Las Vegas Sun

April 25, 2024

State college struggles with enrollment surge

Two years ago officials at Nevada State College at Henderson were struggling to recruit enough students to keep the state from shutting the college down.

Now college officials say they are struggling to accommodate a surge in enrollment that has brought them nearly 300 more full-time students than the state budgeted for them this fall.

It's a struggle Interim President Patricia Miltenberger said she's glad to have, but a struggle nonetheless.

Preliminary enrollment numbers for the fall semester, which started Monday, estimate 822 full-time students and a total head count of 1,185. At the same time last year the college had 349 full-time students and a head count of 531. The college gets funding for 500.

"We suspect it (the enrollment) will go down, but that's still a 100 percent change from fall 2003 to this year," college spokesman Spencer Stewart said.

Final enrollment numbers for this fall will not be available until mid-October, Stewart said, as students are still enrolling in classes this week and then can drop courses over the next couple of weeks.

As the enrollment has soared, other areas of the college have had to grow as well, Stewart and Miltenberger said. The college has added 10 full-time professors, including three full-time education professors and five full-time nursing professors.

The increase in nursing faculty is partially in conjunction with a $500,000 federal grant that allowed the college to offer an accelerated nursing degree, Miltenberger said.
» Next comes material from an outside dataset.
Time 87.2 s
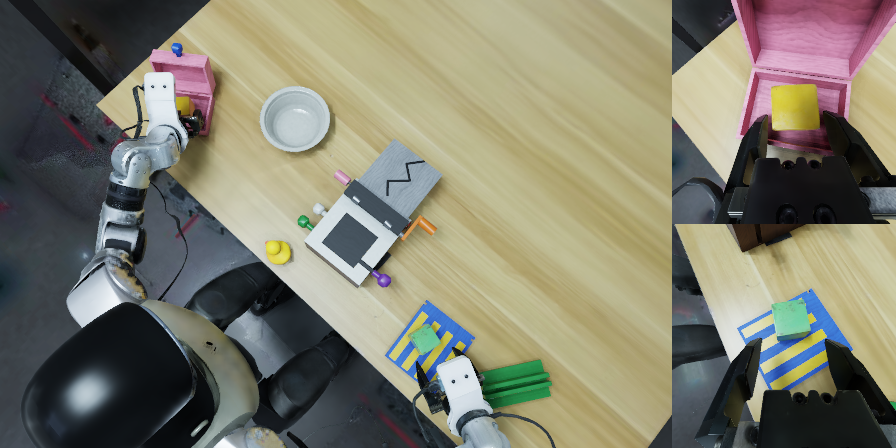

The college is also offering 50 new class sections this semester for a total of 200.

But all of that growth has strained classroom space at Nevada State College's Dawson building, a renovated vitamin factory, Miltenberger said, forcing college officials to do some "creative scheduling."

"We're definitely crunched for space, there is no doubt about that," Miltenberger said.

The college is currently offering classes from 7:30 a.m. to 10 p.m. on most weekdays, holding classes on Saturdays and polling students to see if they would consider taking classes on Sundays, Miltenberger said. They are also developing more online courses and considering more hybrids -- classes that meet in person from time to time on weekends but also do course work online.

Professors are also teaching more students in each section -- 25 to 30 students each instead of the 16 to 17 they had in a class last year, Miltenberger said. The increased class sizes save space and money.

In addition, the college has set up two portable buildings to accommodate the extra students and is asking the state to allow it to set up two more to help meet the increased enrollment expected in the spring, Miltenberger said. The portables that opened this fall house a new nursing skills laboratory, student meeting space and offices for all of the nursing faculty, freeing up room in the school's single main building for all of the other new faculty.

The college already has an agreement with the Community College of Southern Nevada to use open space in its facilities and is looking at leasing more space until the college's liberal arts building is finished, Miltenberger said.

That building is at least two years off, Miltenberger said, and that's only if she and other officials in the state's higher education system can convince Nevada's lawmakers to cough up the extra $9 million the college needs for construction.

Founding President Richard Moore, now an economics professor at the college, had told state lawmakers in 2001 that he could raise $10 million privately to match the state's $13 million allocation. The college's foundation has only raised $1 million.

CCSN and the University of Nevada, Las Vegas have similar growth concerns as student enrollment is predicted to grow by at least 5 percent each year. Tentative enrollment numbers for CCSN predict about 887 more full-time students than last year and 1,774 more students overall, bringing the total head count to 37,245. UNLV did not have any fall enrollment figures available Monday.